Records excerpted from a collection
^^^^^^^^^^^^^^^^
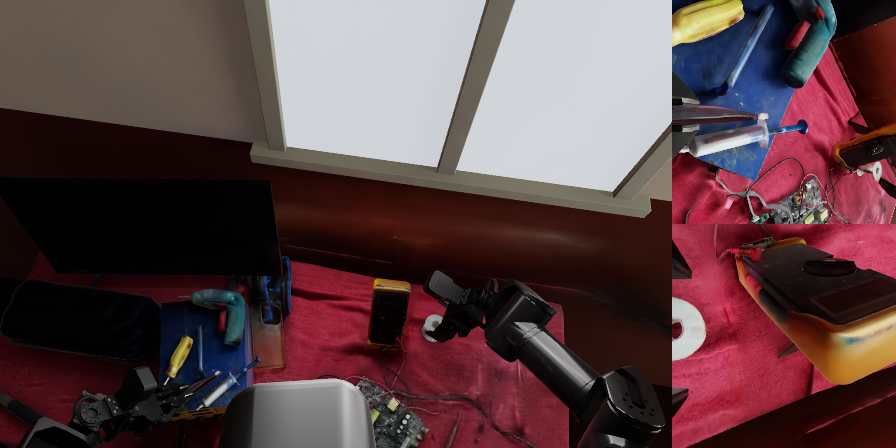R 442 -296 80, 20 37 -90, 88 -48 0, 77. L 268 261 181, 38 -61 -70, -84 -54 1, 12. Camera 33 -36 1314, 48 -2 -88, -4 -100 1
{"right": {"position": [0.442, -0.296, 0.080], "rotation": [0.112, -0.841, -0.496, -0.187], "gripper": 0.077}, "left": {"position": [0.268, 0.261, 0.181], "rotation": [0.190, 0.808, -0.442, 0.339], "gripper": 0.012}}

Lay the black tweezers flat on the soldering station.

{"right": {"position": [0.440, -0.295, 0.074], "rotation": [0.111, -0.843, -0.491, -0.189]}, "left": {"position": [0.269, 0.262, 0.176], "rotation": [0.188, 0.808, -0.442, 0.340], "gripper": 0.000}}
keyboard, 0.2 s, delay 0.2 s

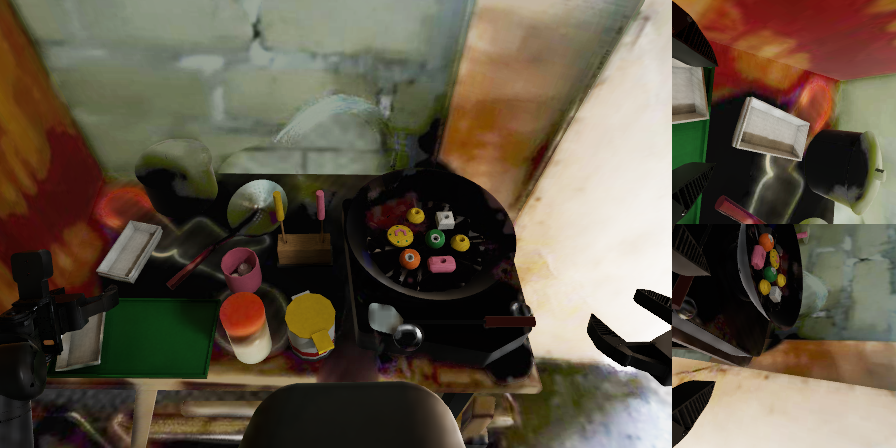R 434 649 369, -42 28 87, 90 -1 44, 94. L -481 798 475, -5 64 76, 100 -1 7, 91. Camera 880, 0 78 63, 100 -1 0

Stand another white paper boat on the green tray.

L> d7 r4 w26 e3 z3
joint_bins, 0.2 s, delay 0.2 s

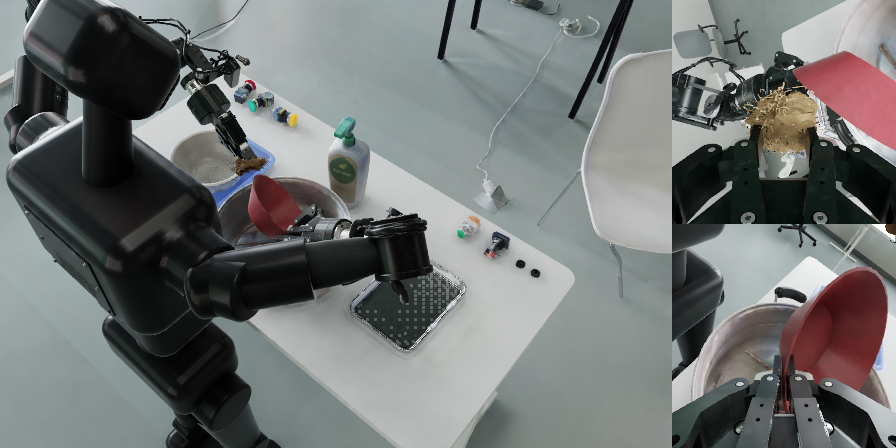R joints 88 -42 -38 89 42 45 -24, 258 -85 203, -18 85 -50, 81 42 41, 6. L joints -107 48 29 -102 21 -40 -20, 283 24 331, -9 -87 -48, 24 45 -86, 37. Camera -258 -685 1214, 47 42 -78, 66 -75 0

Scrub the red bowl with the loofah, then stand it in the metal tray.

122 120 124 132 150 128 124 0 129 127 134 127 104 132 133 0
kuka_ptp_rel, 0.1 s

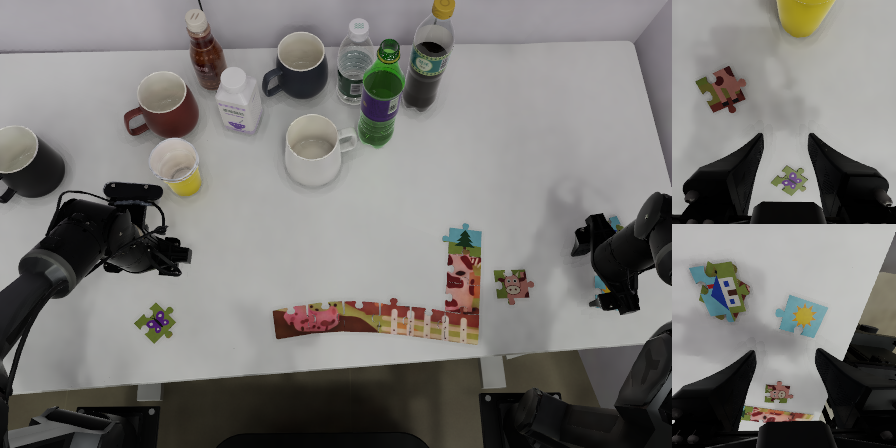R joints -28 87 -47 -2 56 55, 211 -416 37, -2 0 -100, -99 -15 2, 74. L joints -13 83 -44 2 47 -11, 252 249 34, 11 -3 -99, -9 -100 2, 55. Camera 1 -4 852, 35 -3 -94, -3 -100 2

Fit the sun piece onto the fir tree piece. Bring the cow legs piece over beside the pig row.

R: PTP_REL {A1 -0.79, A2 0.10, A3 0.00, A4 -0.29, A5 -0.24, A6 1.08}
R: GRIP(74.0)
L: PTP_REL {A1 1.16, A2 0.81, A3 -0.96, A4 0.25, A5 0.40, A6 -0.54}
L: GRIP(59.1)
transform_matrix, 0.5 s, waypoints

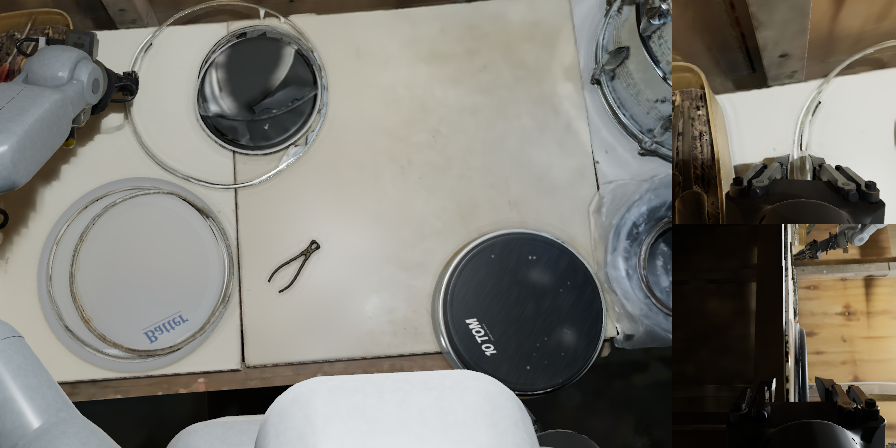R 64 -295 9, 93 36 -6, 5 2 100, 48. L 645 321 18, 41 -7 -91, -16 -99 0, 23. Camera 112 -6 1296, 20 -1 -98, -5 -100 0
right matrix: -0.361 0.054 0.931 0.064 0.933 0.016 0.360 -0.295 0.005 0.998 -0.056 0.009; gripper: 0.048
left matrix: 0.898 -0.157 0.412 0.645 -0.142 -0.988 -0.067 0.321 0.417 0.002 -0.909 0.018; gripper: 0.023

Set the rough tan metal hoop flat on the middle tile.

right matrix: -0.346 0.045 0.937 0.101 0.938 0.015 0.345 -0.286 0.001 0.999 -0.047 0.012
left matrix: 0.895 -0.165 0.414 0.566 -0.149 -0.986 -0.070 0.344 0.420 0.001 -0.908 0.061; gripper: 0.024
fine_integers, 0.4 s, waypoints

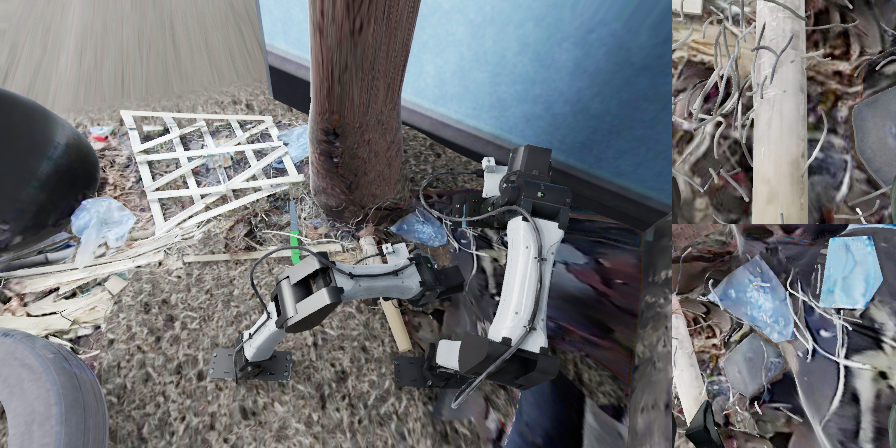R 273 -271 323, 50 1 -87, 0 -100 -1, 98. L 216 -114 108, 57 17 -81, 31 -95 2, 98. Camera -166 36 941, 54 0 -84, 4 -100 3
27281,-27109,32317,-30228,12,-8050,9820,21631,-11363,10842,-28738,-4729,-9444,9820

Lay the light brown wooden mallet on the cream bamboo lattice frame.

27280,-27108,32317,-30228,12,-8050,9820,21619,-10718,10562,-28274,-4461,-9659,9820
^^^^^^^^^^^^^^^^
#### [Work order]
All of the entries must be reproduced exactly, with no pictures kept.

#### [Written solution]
R 442 -296 80, 20 37 -90, 88 -48 0, 77. L 268 261 181, 38 -61 -70, -84 -54 1, 12. Camera 33 -36 1314, 48 -2 -88, -4 -100 1
{"right": {"position": [0.442, -0.296, 0.080], "rotation": [0.112, -0.841, -0.496, -0.187], "gripper": 0.077}, "left": {"position": [0.268, 0.261, 0.181], "rotation": [0.190, 0.808, -0.442, 0.339], "gripper": 0.012}}

Lay the black tweezers flat on the soldering station.

{"right": {"position": [0.440, -0.295, 0.074], "rotation": [0.111, -0.843, -0.491, -0.189]}, "left": {"position": [0.269, 0.262, 0.176], "rotation": [0.188, 0.808, -0.442, 0.340], "gripper": 0.000}}
keyboard, 0.2 s, delay 0.2 s

R 434 649 369, -42 28 87, 90 -1 44, 94. L -481 798 475, -5 64 76, 100 -1 7, 91. Camera 880, 0 78 63, 100 -1 0

Stand another white paper boat on the green tray.

L> d7 r4 w26 e3 z3
joint_bins, 0.2 s, delay 0.2 s

R joints 88 -42 -38 89 42 45 -24, 258 -85 203, -18 85 -50, 81 42 41, 6. L joints -107 48 29 -102 21 -40 -20, 283 24 331, -9 -87 -48, 24 45 -86, 37. Camera -258 -685 1214, 47 42 -78, 66 -75 0

Scrub the red bowl with the loofah, then stand it in the metal tray.

122 120 124 132 150 128 124 0 129 127 134 127 104 132 133 0
kuka_ptp_rel, 0.1 s

R joints -28 87 -47 -2 56 55, 211 -416 37, -2 0 -100, -99 -15 2, 74. L joints -13 83 -44 2 47 -11, 252 249 34, 11 -3 -99, -9 -100 2, 55. Camera 1 -4 852, 35 -3 -94, -3 -100 2

Fit the sun piece onto the fir tree piece. Bring the cow legs piece over beside the pig row.

R: PTP_REL {A1 -0.79, A2 0.10, A3 0.00, A4 -0.29, A5 -0.24, A6 1.08}
R: GRIP(74.0)
L: PTP_REL {A1 1.16, A2 0.81, A3 -0.96, A4 0.25, A5 0.40, A6 -0.54}
L: GRIP(59.1)
transform_matrix, 0.5 s, waypoints

R 64 -295 9, 93 36 -6, 5 2 100, 48. L 645 321 18, 41 -7 -91, -16 -99 0, 23. Camera 112 -6 1296, 20 -1 -98, -5 -100 0
right matrix: -0.361 0.054 0.931 0.064 0.933 0.016 0.360 -0.295 0.005 0.998 -0.056 0.009; gripper: 0.048
left matrix: 0.898 -0.157 0.412 0.645 -0.142 -0.988 -0.067 0.321 0.417 0.002 -0.909 0.018; gripper: 0.023

Set the rough tan metal hoop flat on the middle tile.

right matrix: -0.346 0.045 0.937 0.101 0.938 0.015 0.345 -0.286 0.001 0.999 -0.047 0.012
left matrix: 0.895 -0.165 0.414 0.566 -0.149 -0.986 -0.070 0.344 0.420 0.001 -0.908 0.061; gripper: 0.024
fine_integers, 0.4 s, waypoints

R 273 -271 323, 50 1 -87, 0 -100 -1, 98. L 216 -114 108, 57 17 -81, 31 -95 2, 98. Camera -166 36 941, 54 0 -84, 4 -100 3
27281,-27109,32317,-30228,12,-8050,9820,21631,-11363,10842,-28738,-4729,-9444,9820

Lay the light brown wooden mallet on the cream bamboo lattice frame.

27280,-27108,32317,-30228,12,-8050,9820,21619,-10718,10562,-28274,-4461,-9659,9820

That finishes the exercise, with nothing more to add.